This blog entry is by guest blogger Steve Ogne, church planter coach and consultant with CRM. Steve and I worked together for a decade and collaborated on several projects together, including The Church Planter’s Toolkit. Steve’s most recent publication is TransforMissional Coaching: Empowering Leaders in a Changing Ministry World.
You can mobilize mission by mobilizing leaders individually, through small groups, and through large group activity.
Large group activities are often an easy way to introduce people to mission. Fifty or more people gathering together to feed the homeless or clean up a neighborhood can be a great motivator for mission outside the church. Often large group activities are a good place to start, but it’s possible for them to become a feel-good activity for the believer with no impact for the lost. In that sense, it provides inoculation against mission– just enough of the disease to make sure you don’t catch it. Believers can feel off the hook, like they’ve done their part and now don’t have to live missionally in real life.

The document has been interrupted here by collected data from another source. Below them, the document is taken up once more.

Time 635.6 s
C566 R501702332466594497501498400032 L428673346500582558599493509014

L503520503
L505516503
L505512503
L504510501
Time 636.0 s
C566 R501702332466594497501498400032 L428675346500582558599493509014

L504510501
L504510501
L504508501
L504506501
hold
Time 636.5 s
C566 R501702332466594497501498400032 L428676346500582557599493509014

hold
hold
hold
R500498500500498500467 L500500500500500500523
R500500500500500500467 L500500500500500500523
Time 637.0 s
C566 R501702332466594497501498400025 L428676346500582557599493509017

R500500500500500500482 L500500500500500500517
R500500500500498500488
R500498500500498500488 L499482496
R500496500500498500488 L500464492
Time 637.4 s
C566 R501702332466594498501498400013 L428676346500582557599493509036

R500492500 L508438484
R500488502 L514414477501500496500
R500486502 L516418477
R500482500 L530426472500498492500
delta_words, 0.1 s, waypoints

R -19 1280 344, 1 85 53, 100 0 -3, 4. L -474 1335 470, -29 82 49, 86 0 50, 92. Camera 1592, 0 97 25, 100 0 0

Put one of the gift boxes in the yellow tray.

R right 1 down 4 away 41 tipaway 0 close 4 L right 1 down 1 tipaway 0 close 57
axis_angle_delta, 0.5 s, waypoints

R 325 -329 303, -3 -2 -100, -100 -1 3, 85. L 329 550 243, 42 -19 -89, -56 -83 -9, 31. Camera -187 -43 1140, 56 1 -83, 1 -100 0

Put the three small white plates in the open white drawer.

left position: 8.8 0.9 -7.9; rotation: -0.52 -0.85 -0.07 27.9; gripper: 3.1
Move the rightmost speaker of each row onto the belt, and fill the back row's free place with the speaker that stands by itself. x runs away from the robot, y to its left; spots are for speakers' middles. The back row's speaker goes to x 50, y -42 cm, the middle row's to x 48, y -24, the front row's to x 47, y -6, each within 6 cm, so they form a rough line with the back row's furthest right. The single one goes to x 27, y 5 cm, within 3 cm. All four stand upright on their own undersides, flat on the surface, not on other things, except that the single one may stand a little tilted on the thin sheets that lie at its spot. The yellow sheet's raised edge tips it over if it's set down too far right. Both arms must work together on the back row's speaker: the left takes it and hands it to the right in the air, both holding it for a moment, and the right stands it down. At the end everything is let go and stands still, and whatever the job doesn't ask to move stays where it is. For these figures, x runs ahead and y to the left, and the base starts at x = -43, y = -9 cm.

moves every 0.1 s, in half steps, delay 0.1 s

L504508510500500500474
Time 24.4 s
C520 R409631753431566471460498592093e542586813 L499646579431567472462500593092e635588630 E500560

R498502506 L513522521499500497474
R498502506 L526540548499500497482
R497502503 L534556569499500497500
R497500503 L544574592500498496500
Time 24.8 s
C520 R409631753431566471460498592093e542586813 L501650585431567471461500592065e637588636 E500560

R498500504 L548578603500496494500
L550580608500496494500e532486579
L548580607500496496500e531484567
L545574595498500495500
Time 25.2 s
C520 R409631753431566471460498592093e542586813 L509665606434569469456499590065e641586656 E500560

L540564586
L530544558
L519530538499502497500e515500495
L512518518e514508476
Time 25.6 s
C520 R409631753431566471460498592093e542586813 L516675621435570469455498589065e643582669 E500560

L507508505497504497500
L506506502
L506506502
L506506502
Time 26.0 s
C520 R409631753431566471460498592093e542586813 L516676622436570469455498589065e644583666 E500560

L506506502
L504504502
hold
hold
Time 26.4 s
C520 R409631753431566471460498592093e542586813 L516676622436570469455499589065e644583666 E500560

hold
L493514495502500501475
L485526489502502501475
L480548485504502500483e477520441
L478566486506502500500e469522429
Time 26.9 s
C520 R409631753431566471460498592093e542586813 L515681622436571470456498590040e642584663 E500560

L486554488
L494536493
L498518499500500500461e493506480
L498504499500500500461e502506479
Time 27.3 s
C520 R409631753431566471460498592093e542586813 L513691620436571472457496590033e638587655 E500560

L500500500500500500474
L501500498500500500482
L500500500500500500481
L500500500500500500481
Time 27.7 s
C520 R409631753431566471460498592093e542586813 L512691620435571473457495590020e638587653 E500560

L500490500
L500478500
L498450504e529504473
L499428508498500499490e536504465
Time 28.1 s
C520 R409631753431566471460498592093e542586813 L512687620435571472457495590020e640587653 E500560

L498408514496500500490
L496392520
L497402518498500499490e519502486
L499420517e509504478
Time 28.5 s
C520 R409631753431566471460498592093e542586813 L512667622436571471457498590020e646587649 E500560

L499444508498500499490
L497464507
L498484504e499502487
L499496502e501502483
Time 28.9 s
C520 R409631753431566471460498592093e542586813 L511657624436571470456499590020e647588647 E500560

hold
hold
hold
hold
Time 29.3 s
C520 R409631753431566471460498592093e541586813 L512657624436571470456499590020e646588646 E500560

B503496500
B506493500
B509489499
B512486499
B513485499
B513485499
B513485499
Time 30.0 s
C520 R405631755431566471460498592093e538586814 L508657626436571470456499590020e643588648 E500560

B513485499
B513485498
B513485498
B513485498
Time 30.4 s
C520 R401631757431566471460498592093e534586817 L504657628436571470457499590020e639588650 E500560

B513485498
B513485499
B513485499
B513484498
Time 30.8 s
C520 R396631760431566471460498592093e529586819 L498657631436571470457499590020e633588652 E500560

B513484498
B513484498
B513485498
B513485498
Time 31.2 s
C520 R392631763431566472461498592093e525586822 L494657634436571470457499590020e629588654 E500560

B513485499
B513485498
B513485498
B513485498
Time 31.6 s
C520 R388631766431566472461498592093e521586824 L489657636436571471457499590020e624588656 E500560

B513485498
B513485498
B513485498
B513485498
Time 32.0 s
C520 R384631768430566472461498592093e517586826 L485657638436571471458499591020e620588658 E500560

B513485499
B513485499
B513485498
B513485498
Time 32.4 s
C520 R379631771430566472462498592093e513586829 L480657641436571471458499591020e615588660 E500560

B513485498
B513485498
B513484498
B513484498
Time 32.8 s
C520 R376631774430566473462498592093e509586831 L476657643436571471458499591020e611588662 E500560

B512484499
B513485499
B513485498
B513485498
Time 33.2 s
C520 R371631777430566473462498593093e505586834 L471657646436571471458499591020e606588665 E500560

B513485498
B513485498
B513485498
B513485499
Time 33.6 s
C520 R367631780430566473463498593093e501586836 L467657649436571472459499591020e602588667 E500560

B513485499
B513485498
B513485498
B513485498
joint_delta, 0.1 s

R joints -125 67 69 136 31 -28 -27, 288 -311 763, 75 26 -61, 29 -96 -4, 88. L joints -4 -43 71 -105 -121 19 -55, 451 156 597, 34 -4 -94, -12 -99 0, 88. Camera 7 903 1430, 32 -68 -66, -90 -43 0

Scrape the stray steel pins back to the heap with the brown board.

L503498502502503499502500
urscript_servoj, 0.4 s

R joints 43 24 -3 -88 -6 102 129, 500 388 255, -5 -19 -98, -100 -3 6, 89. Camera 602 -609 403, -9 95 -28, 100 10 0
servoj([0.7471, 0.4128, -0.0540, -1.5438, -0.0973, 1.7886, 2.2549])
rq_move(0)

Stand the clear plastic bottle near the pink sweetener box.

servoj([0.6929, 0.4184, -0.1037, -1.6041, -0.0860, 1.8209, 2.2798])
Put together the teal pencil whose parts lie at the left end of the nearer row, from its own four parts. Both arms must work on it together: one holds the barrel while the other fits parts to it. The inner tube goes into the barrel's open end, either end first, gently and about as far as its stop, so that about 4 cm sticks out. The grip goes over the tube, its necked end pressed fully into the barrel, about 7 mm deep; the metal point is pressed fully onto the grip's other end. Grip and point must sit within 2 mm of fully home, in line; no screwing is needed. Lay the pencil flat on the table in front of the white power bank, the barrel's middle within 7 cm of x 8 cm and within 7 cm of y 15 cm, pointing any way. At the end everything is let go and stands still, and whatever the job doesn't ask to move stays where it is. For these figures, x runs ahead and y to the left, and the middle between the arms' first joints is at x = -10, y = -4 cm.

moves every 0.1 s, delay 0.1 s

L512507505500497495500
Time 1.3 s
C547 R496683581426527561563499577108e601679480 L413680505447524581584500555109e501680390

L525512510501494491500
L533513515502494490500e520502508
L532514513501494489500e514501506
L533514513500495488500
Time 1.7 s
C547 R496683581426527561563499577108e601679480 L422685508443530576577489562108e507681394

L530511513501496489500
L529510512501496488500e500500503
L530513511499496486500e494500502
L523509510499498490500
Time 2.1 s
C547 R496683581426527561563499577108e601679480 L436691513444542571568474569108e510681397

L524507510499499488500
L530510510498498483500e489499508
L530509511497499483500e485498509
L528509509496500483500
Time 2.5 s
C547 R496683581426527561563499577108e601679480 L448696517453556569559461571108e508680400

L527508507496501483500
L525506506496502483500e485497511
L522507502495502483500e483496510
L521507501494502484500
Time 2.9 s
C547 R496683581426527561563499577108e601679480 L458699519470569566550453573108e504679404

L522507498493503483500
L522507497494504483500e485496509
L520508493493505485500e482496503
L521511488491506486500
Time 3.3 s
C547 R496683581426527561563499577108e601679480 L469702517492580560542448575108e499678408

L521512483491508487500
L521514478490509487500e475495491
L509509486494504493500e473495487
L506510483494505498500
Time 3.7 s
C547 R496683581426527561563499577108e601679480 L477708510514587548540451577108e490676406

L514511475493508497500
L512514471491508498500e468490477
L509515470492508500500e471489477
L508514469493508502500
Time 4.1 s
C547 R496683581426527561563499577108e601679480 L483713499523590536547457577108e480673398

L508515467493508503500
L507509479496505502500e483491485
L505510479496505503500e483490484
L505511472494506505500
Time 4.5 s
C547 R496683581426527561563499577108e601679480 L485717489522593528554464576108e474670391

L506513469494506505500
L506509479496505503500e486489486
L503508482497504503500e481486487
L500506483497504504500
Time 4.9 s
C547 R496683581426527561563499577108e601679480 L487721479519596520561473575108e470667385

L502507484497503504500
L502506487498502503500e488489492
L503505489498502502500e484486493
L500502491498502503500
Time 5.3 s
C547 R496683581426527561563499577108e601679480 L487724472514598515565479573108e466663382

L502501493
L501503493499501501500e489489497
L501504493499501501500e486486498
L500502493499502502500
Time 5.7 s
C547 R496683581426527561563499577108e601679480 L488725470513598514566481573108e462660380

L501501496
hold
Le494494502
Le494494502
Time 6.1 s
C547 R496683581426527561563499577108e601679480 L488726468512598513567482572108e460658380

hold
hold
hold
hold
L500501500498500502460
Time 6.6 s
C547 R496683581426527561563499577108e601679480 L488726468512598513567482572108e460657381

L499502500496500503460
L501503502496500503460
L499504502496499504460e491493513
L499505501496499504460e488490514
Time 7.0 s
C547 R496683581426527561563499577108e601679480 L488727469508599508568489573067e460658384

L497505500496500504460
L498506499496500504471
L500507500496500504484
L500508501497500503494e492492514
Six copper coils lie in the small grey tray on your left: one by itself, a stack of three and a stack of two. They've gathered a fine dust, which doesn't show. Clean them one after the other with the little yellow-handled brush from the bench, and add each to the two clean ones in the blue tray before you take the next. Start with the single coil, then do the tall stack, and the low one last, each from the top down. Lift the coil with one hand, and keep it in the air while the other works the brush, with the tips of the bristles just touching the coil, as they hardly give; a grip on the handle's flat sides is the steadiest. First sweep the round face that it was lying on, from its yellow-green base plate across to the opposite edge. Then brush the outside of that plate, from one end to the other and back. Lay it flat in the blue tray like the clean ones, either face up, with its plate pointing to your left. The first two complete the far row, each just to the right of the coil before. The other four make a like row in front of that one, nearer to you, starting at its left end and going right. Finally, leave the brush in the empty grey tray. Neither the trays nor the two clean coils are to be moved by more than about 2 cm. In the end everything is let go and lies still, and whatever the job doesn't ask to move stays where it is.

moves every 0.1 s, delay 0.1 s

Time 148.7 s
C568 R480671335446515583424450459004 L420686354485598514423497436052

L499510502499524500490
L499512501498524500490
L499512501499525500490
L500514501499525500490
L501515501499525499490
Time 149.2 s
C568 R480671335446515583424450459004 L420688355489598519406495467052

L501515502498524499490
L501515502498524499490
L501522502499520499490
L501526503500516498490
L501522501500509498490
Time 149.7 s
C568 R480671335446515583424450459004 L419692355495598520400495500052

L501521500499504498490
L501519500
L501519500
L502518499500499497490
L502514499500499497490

The small group is an underused group for mission that has the potential for being extremely effective. Many churches are reposturing their groups to be mission teams. The great challenge, of course, is to get the traditionally inward-focused groups to become outward-focused. The benefit, on the other hand, is that mission brings new life to the group. I remember a several year old small group that was challenged to engage in a missional activity that took them to a local shelter for homeless women and children. They were reluctant and fearful the first time they went, but when I came back a few months later to check on them, as I approached the door, I saw homeless children running to one of the men in the group, “Grandpa Dave! You’re coming again!” The difference they were making was clear and the group itself got new life by doing more than just caring for one another.
\Individual, or two-by-two, ministries are best suited to certain needs. That is usually the case when a person identifies someone in need who is in their circle of relationship. They might prepare a meal or visit at a hospital. Needs like that are met much more effectively by one or two people than they would be by a larger group.
Many churches don’t think through the implication of size to match the mission assignment. Sometimes we leave it to a small group to galvanize a communitywide service day, but they can’t make a dent in the project. Or we have a whole group of people focusing on too small a project. Consider the three ways to mobilize for mission and choose to the appropriate size for the job at hand.